The Arborist, Humpback Guo
Liu, Zong-yuan (773 A.D.-819 A.D.)
We do not know Humpback Guo's
original name. Because he was deformed, he walked bent over low like a camel
with a raised hump. Consequently, the villagers called him Humpback. After he
heard his nickname, he said, "Great! Humpback is a suitable name for me."
Therefore, he abandoned his own name and called himself Humpback.
He was born in Feng-le 1 Village, in the west part of Chang-an
City. He made a living by planting trees. In Chang-an City, fruit sellers or the
rich people who tried to beautify their garden, all competed for his service
with excellent offers. The trees he planted or transplanted all lived. They
would grow large and luxuriantly and produce more fruit earlier. Although other
arborists secretly observed him planting trees and tried to imitate his method,
still no one could equal his talents.
A man questioned Humpback about his secrets of planting trees. He replied, "I
cannot make a tree live longer and grow up. All I can do is develop a tree's
potential by acting according to the tree's nature. Thus, the roots should be
spread out and covered with old soil. Fertilizer should be distributed evenly.
After the tree is planted, the top soil should be packed. Then the tree should
be left alone. In other words, after I leave the tree, I do not return to look
at it. When I plant a tree, I treat it like my son. After I plant the tree, I
put it aside as if I am discarding it. Then the tree's nature is protected and
its potential can develop. All I do is help avoid stunting its growth. I do not
have the ability to make it grow tall and abundant. All I do is not hinder the
growth of its fruit. I do not have the ability to make the tree bear fruit
earlier and make the bounty more plentiful. Other arborists plant trees
differently. When they plant a tree, they bend the roots like a fist and fail to
leave old soil on the roots. When they feed the tree, they add either too much
or too little fertilizer. Even if they can correct their problems, they dote on
the tree too much and worry about it too often. They constantly watch it and
stroke it. After leaving the tree, they return and want to do something more to
it. They scratch its bark to check if the tree is alive. They shake its roots to
check if the soil is properly packed. By their interference, the spirit of the
tree is driven away. Although they claim they love the tree, they actually
damage it. Although they claim they worry about the tree, they actually act like
its enemy. Therefore, their trees do not grow as well as mine. I have no special
talent in planting trees."
The same man questioned again, "Is it possible to apply your method of
planting trees to politics?" Humpback answered, "I only know how to plant trees.
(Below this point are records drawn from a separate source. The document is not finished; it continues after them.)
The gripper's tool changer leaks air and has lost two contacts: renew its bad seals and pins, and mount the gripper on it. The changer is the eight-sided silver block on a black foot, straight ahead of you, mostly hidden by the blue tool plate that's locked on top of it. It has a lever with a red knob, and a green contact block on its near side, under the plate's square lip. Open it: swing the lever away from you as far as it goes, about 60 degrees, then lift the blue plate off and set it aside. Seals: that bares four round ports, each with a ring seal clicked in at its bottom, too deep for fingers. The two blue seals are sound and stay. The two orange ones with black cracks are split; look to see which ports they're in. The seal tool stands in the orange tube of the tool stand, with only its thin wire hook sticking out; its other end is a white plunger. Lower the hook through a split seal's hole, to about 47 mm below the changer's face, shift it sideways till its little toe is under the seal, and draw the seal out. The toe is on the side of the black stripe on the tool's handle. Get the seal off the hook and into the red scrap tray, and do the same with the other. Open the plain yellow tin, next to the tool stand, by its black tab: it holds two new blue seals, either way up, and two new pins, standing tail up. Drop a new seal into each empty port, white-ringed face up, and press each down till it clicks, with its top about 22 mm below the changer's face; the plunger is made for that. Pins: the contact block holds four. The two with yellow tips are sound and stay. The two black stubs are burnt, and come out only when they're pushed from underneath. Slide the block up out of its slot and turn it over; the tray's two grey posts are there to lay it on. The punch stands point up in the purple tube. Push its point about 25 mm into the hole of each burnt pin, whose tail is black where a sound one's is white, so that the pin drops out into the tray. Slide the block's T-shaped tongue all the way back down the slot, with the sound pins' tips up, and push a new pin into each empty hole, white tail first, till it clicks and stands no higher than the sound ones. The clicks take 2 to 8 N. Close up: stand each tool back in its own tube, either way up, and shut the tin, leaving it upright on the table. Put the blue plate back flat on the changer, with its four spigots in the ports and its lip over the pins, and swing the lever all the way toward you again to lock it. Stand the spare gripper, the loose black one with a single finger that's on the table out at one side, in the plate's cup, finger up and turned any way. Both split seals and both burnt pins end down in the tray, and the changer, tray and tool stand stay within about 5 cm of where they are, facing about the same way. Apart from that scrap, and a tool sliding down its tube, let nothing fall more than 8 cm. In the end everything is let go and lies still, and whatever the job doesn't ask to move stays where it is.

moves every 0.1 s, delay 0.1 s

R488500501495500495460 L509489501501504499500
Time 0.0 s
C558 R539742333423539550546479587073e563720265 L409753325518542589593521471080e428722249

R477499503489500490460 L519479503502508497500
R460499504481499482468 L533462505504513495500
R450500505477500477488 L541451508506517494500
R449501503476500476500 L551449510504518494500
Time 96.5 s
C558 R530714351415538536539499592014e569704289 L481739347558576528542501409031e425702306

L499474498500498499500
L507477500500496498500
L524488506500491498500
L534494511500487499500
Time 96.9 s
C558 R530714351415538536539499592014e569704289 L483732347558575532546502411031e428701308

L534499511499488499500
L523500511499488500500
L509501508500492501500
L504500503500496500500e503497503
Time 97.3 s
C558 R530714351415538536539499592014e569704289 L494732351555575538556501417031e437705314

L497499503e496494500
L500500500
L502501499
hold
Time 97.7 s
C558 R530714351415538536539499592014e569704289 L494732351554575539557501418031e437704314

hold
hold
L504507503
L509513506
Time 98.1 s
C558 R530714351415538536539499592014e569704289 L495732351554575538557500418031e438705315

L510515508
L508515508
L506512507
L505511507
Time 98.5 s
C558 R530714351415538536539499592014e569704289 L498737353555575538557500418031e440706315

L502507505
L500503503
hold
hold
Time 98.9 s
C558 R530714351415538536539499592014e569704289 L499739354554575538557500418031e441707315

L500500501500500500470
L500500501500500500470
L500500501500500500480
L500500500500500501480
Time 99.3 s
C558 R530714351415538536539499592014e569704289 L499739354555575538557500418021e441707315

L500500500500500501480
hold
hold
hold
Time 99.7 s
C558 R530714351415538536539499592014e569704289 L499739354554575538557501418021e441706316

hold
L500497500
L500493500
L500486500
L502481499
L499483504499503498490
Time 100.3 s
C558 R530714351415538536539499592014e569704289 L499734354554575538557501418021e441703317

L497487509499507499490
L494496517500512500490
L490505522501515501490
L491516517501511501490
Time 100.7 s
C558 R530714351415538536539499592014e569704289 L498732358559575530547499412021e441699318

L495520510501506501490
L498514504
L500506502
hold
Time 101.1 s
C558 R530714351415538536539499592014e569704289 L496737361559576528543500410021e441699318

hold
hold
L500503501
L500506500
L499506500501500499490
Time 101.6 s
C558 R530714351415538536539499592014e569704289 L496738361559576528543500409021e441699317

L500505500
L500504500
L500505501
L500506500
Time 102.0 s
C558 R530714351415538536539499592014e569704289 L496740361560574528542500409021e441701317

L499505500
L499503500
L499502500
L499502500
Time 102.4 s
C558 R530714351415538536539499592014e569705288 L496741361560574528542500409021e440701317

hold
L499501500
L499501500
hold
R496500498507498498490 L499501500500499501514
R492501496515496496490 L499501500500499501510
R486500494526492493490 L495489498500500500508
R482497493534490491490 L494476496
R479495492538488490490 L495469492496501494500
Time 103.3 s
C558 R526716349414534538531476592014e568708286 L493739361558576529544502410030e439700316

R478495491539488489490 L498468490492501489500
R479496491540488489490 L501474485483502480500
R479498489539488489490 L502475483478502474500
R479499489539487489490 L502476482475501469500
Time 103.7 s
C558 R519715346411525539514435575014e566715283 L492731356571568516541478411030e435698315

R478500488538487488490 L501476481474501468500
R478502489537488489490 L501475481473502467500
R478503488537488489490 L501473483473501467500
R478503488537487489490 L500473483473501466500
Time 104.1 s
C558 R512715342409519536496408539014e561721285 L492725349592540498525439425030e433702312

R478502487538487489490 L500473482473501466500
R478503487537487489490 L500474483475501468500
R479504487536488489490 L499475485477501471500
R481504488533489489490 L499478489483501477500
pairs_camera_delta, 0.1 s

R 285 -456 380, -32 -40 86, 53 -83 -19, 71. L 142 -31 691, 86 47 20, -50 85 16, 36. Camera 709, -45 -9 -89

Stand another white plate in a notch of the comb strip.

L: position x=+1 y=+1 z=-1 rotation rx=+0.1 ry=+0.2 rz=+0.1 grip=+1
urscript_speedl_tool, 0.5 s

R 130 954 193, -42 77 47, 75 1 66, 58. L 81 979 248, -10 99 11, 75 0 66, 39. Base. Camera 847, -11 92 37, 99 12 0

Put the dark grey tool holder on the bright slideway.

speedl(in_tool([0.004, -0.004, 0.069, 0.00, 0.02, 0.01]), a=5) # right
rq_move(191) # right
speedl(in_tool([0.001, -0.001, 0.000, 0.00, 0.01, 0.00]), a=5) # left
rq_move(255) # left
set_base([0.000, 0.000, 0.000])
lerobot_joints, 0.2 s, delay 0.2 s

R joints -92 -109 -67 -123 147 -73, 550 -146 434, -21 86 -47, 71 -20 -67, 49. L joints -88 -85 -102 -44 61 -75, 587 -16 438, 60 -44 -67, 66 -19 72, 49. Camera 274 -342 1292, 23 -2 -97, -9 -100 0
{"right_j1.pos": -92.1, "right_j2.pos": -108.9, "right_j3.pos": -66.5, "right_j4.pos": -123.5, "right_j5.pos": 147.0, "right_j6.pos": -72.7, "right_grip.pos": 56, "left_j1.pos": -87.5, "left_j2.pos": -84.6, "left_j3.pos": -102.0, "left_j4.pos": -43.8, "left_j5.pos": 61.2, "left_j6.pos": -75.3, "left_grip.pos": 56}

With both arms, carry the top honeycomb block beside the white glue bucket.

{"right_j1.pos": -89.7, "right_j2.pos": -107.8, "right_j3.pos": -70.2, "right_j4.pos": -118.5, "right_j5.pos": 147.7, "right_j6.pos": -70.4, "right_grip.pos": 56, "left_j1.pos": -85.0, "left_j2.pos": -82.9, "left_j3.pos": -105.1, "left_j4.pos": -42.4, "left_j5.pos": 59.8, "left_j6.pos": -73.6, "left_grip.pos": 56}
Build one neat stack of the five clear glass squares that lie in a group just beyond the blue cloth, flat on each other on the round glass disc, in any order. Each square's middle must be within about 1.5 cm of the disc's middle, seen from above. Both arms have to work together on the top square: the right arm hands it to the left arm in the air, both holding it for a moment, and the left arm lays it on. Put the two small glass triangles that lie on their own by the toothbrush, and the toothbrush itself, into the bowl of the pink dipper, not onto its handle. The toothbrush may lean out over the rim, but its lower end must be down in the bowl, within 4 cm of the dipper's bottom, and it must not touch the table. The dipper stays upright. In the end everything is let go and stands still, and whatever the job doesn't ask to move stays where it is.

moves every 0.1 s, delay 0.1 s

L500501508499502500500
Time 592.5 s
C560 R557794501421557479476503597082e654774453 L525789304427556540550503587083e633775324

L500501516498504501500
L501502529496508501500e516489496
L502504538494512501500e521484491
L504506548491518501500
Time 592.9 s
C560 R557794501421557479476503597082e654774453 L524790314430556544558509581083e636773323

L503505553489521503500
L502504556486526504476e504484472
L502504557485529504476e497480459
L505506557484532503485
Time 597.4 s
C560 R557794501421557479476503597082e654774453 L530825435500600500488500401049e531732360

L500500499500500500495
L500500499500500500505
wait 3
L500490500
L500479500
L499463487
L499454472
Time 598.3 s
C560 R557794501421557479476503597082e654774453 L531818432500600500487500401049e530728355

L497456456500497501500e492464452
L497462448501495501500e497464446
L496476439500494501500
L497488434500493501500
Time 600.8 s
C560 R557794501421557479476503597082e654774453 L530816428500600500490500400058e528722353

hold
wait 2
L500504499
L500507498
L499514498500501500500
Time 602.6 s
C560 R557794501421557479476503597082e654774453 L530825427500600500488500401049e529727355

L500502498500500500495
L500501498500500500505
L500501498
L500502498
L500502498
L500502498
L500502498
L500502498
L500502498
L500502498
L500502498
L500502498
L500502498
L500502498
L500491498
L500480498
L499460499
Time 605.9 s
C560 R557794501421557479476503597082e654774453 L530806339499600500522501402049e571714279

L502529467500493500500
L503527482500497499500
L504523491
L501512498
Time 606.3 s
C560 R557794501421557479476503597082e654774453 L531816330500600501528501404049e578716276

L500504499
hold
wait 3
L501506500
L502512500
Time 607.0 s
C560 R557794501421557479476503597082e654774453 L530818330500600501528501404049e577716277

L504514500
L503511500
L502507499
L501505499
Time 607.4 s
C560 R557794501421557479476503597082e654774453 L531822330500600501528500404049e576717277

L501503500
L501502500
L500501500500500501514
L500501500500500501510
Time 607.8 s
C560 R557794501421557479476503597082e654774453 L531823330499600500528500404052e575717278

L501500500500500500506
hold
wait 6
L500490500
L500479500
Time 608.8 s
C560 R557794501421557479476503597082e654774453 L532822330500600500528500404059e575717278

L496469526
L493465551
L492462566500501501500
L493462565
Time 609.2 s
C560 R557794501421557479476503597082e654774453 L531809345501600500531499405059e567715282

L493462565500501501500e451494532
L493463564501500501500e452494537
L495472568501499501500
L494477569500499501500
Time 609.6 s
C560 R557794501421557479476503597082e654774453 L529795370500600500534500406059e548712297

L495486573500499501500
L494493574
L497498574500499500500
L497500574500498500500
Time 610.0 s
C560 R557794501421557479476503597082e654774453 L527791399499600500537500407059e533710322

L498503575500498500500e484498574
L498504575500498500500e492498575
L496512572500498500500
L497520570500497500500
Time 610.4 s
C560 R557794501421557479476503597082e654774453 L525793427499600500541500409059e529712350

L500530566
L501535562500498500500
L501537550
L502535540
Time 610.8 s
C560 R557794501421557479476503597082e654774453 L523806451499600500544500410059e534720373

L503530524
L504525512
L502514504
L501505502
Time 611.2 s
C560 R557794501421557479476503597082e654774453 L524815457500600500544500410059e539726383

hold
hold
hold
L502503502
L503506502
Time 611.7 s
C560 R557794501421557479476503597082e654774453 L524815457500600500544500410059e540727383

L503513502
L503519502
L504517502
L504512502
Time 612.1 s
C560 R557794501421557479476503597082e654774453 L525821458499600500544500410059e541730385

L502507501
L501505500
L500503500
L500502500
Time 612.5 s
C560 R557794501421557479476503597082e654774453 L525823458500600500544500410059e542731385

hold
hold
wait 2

Politics is not my specialty. However, while I live in the village, I see that
the officials love to give orders. It seems that they sympathize with people's
ignorance, but the orders actually become disasters for the people. The
officials constantly come to say, 'We urge you to cultivate, encourage you to
plant, and will assist you with your harvest. You should reel silk and weave
cloth early. You should provide for your children and attend your livestock.'
They beat drums to gather people and strike wood to summon them. Even if we do
not take meals, we still cannot find enough time for ourselves simply because we
have to respond to these officials. How can we find peace and prosperity?
Therefore, we are sick and tired. Is such an interference similar to the
improper way of growing trees?"
After listening to Humpback's words, the man who had questioned him smiled
and said, "I have learned to govern people by asking about growing trees." I
wrote this story as a cautionary tale for a government.
1 In Chinese, "Feng" means "plentiful"; "le" means "happy".